In late 2022 I had a chance to interview Martina and Hannah on why upcycling can lead the change in revolutionising the fashion industry.

GW:  My first question for you Hannah and Martina, what's the story behind Alterist?

HS: Marty and I met with an activist background, and both of us were quite disillusioned with the industry and exploitation of human rights, the overproduction and sustainability issues. Through our work, we met designers who are working within the upcycling space, and we met a lot of consumers who were disillusioned and are looking for alternatives.

We wanted to create a solution that catered to everyone, and we came together and thought about what we could do. We thought that upcycling was the best as it's got a minimal impact on the environment, it's like a phoenix from the ashes, a way to create from waste, but to create something beautiful out of it. For designers working in this field, it takes so much creativity to pull apart something that was considered a waste material and reimagine it into a new product.

We saw upcycling as this beautiful way to participate in the world of fashion, but of guilt free and through a more sustainable lens. We decided to create a marketplace and a space for all these designers. It was born out of our own personal frustrations and the passion to do something within the fashion space that was creating good.

 
 
 

Alterist Marketplace - The Home Of Upcycled fashion

 
 
 

GW: Amazing! What about you Martina? Is there anything you'd like to add? 

MS: Bringing back the act of the history of the garment and up-cycling, might be considered new now, however, it's something that human beings always did it in the past as a way of passing historical goods among generations. It was also a way in the past try to keep alive historic value through the history of the human being. 

GW: And I guess within that, your mission is strong. So, could you tell me a bit more about your mission? I know that you talk about reducing textile waste and really fuelling this circular economy, that maybe you could tell me more about your mission in terms of this amazing juncture of creativity and circular economy, that there's just so much that you're doing and bringing together through the Alterist platform. In a nutshell, if you had to do the elevator pitch, what’s your mission?

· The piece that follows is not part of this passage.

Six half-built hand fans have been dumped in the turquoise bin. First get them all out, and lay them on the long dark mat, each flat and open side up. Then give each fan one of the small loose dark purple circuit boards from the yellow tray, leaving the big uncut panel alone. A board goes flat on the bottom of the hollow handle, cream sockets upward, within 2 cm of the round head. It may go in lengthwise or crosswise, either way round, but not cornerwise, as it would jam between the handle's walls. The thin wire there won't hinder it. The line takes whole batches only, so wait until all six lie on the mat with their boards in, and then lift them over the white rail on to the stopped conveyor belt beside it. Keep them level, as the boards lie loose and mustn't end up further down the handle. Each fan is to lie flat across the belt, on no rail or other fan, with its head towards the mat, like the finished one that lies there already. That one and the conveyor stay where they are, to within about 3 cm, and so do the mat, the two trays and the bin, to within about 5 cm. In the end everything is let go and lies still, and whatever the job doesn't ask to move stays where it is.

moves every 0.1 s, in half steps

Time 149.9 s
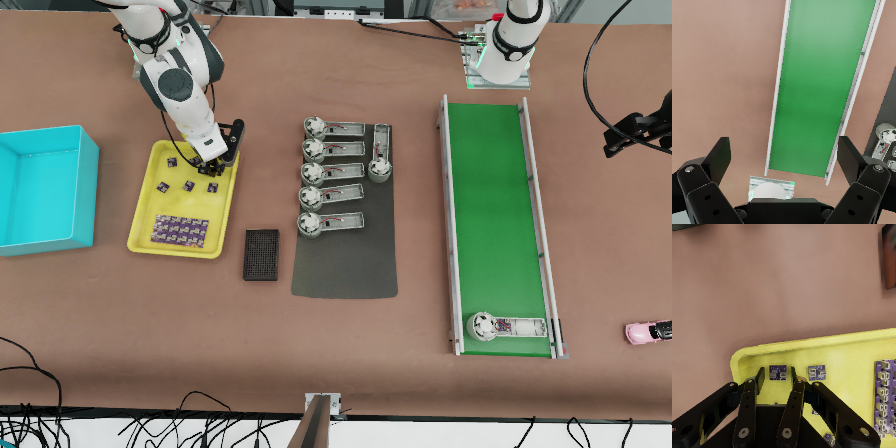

HS: Our mission is to reduce textile waste, we are a marketplace that unites a community of upcycling designers using creativity to drive change, transform fashion, culture, and make a positive impact on our planet.

Our vision is to be at the forefront of the upcycling movement, and through creativity, collaboration, and design, to revolutionize the fashion industry attitude to textile waste.

We want to make upcycling mainstream and to elevate it to show people the power, the creativity and the beautiful in reusing materials. As Marty said, it has been used throughout history. We need to go back to certain historical ways to make the planet more sustainable, there is so much material in this planet. It’s around 100 billion pieces of material being produced each year and only 1% of it is recycled. We want to encourage people to use alternative ways to live but also to not give up on certain things, everyone wants to look nice and to wear cool car garments and we want to find an alternative way to do that in a way that doesn't particularly harm the planet.

 
 
 

Altershapes _ @altershapes

 
 

MS: It's also related to the fact that everything started out of our personal frustration and the will to offer a solution to people, because there is plenty of people that are ready to change, but they don't really know where to start and they don't know how to do it. It’s trying to let them know that there is a solution and trying to place Alterist in ourselves in this side of the world, where we are trying to think of alternative way of doing things.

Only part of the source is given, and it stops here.